British Army: Lieutenant Colonel
Polish Army: Major General

Seven Years' War

American Revolutionary War

Charles Lee (February 6, 1732 – October 2, 1782) was a British soldier turned Virginia planter who was a general officer of the Continental Army in the American Revolutionary War.

Contents

Early life

Lee was born in Cheshire, England, the son of General John Lee and Isabella Bunbury (daughter of Sir Henry Bunbury, 3rd Baronet). He was sent to school in Switzerland and became proficient in several languages. He returned to England in 1746 at the age of fourteen to attend grammar school at Bury St Edmunds. That same year his father, then colonel of the 55th Foot (later renumbered the 44th), purchased a commission for Charles as an ensign in the same regiment.
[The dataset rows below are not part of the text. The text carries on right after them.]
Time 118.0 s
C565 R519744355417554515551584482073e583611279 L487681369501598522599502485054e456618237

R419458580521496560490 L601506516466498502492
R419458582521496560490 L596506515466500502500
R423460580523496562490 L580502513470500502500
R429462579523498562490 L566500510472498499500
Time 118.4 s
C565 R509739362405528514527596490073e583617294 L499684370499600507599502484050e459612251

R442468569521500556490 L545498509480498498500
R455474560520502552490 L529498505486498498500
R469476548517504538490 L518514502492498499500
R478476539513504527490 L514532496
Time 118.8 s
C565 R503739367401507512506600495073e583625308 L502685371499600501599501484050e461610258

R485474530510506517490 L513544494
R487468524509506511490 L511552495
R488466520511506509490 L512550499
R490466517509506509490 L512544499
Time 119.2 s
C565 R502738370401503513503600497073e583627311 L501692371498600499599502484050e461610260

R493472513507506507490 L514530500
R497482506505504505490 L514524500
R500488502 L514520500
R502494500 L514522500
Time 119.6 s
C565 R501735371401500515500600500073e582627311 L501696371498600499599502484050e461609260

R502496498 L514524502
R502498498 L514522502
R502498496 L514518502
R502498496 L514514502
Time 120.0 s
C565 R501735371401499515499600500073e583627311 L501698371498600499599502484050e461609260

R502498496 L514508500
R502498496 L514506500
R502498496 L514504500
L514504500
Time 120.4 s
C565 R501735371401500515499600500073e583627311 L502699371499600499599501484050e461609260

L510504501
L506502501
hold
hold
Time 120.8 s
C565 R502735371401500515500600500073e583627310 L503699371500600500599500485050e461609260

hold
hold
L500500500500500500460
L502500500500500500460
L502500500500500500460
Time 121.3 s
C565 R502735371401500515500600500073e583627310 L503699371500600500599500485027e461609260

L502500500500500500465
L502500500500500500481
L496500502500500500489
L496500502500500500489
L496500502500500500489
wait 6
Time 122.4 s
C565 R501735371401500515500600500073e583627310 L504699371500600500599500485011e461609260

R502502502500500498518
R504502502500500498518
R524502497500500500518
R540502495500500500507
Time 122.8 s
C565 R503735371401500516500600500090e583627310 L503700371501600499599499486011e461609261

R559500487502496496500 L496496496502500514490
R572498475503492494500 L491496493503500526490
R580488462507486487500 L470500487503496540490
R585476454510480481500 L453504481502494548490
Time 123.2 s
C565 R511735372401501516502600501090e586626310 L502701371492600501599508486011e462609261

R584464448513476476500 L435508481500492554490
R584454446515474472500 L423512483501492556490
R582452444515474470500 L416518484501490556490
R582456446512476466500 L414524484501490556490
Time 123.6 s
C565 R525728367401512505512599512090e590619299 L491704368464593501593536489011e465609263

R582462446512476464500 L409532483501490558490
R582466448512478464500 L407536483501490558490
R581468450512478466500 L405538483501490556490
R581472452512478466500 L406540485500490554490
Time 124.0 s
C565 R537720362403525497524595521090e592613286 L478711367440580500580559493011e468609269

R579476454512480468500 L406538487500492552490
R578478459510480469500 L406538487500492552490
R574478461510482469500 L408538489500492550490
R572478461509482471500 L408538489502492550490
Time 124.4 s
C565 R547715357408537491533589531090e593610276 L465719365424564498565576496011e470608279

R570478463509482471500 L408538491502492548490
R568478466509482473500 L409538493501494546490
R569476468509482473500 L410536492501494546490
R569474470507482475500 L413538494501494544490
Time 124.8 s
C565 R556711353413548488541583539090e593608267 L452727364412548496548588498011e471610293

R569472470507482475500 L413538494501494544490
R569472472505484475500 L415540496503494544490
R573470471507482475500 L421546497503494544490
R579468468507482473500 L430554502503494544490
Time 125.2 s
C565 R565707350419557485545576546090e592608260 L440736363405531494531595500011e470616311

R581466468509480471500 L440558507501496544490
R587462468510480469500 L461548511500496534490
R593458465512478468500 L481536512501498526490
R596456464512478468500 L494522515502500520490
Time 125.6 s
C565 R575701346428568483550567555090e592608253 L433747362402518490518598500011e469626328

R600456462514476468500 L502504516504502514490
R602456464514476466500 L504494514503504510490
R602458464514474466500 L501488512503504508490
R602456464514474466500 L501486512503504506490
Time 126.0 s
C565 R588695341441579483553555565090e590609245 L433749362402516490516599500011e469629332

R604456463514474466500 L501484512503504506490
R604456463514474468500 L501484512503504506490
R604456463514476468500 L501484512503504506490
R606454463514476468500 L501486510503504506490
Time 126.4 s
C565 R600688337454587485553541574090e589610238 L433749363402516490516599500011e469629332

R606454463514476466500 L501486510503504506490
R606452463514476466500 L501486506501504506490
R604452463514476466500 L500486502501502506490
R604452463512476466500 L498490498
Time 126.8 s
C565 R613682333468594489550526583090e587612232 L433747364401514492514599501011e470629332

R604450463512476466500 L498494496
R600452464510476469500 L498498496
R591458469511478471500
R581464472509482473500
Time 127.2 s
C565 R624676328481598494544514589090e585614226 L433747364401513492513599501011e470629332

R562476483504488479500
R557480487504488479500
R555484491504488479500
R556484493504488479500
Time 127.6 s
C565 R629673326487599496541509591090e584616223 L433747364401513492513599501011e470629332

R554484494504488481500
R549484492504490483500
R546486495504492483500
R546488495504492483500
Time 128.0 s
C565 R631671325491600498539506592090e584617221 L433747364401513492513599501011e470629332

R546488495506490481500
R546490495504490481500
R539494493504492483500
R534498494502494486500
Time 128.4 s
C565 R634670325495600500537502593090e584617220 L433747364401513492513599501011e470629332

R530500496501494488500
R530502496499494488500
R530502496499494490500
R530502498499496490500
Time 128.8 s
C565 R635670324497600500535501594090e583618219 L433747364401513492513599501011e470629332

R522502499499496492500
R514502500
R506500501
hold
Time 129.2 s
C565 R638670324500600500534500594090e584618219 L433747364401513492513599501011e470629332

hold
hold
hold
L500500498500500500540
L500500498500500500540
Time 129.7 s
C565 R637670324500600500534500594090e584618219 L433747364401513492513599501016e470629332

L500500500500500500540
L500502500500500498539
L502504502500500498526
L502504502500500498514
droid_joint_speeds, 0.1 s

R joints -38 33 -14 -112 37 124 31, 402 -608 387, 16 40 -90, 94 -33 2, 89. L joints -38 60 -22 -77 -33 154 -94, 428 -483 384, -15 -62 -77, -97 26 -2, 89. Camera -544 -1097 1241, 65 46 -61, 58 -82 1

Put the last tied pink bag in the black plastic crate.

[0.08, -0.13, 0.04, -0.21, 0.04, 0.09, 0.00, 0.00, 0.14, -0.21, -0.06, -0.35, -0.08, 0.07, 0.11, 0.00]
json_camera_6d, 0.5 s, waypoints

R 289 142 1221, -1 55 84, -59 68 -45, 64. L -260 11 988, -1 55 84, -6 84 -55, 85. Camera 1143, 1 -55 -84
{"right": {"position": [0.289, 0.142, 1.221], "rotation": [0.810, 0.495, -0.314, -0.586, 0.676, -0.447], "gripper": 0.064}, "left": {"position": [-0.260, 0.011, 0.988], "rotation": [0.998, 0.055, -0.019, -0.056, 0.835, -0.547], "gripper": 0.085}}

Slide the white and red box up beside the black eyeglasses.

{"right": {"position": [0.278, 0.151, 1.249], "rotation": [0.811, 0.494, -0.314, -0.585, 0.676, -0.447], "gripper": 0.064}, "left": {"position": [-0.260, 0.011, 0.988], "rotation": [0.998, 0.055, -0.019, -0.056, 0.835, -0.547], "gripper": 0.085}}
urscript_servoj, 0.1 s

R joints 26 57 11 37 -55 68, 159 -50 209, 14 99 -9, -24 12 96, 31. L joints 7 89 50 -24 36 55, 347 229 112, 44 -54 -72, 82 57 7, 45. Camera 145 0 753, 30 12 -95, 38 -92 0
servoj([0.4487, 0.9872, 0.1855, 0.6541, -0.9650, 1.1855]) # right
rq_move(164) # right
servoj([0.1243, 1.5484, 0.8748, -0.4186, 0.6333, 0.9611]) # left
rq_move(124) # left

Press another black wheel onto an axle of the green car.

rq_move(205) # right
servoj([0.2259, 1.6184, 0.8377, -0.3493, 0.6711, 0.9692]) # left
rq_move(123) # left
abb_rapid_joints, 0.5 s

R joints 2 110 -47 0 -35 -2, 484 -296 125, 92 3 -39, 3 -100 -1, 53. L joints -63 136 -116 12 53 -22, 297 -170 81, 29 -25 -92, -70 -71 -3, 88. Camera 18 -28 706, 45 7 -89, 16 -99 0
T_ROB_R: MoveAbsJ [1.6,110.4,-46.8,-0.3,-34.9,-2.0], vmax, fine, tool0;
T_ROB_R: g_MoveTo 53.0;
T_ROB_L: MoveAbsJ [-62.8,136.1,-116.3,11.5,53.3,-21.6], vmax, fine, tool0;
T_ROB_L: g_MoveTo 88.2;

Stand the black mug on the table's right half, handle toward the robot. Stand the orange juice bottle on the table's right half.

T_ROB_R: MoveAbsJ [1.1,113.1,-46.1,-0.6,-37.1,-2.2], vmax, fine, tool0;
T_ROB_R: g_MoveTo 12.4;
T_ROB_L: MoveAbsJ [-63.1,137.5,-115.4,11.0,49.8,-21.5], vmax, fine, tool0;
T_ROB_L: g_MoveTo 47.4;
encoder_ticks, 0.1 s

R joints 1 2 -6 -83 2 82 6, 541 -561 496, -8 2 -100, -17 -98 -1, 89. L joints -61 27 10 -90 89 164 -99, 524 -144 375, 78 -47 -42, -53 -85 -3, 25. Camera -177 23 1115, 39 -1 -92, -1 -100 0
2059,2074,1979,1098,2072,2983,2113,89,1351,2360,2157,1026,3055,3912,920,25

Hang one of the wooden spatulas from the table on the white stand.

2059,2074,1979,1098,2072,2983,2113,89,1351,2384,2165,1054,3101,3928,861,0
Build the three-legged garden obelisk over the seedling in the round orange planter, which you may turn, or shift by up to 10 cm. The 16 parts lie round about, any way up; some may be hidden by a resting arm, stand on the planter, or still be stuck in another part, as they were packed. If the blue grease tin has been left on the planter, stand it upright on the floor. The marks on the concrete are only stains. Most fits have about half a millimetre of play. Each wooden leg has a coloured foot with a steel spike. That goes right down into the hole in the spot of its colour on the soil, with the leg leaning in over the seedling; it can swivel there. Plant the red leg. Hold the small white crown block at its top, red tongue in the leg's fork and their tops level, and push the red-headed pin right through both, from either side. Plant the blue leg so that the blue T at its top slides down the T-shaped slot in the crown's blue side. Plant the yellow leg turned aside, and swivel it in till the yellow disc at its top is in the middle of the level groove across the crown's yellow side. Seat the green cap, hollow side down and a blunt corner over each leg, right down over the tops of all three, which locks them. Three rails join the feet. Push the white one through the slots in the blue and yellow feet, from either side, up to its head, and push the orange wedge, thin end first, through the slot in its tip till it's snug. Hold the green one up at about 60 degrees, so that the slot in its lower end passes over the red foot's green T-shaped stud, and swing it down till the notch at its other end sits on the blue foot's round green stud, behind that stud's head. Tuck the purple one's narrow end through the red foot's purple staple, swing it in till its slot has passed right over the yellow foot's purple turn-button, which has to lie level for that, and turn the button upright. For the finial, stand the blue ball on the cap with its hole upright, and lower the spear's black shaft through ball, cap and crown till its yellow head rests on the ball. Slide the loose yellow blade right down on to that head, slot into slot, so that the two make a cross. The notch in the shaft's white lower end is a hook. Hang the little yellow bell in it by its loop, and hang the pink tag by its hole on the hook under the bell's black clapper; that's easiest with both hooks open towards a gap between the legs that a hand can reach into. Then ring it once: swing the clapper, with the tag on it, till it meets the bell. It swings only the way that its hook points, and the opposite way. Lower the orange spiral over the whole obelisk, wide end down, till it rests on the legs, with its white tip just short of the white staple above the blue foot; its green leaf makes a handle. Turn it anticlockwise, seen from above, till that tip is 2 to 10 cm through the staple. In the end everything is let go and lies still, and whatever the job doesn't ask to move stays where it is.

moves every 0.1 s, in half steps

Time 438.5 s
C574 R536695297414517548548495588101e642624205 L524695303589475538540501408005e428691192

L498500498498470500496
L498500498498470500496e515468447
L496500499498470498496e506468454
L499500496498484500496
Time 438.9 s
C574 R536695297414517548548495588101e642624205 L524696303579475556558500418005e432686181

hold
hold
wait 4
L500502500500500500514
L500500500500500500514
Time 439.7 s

Seven Years' War and after

After completing his schooling, Lee reported for duty with his regiment in Ireland. He purchased a lieutenant's commission in 1751. He was sent with the regiment to America in 1754 for service in the French and Indian War under Major General Edward Braddock. Lieutenant Lee was apparently not with the regiment when it suffered disastrous defeat at the Battle of the Monongahela. During this time in America, he married the daughter of a Mohawk Indian chief. His wife (name unknown) gave birth to twins. Lee was known to the Mohawks as Ounewaterika, or "Boiling Water".

Lee purchased a captain's commission in the 44th in 1756. The following year he took part in an expedition against the French fortress of Louisbourg, and in 1758 he was wounded in a failed assault on Fort Ticonderoga. After recovering, he took part in the capture of Fort Niagara in 1759 and Montreal in 1760. Lee went back to Europe, transferred to the 103rd Foot as a major, and served as a lieutenant colonel in the Portuguese army, fighting against the Spanish invasion of Portugal (1762). He returned to England in 1763 at the end of the Seven Years' War. His regiment was disbanded and he was retired on half pay as a major. (In May 1772, although still inactive, he was promoted to lieutenant colonel.)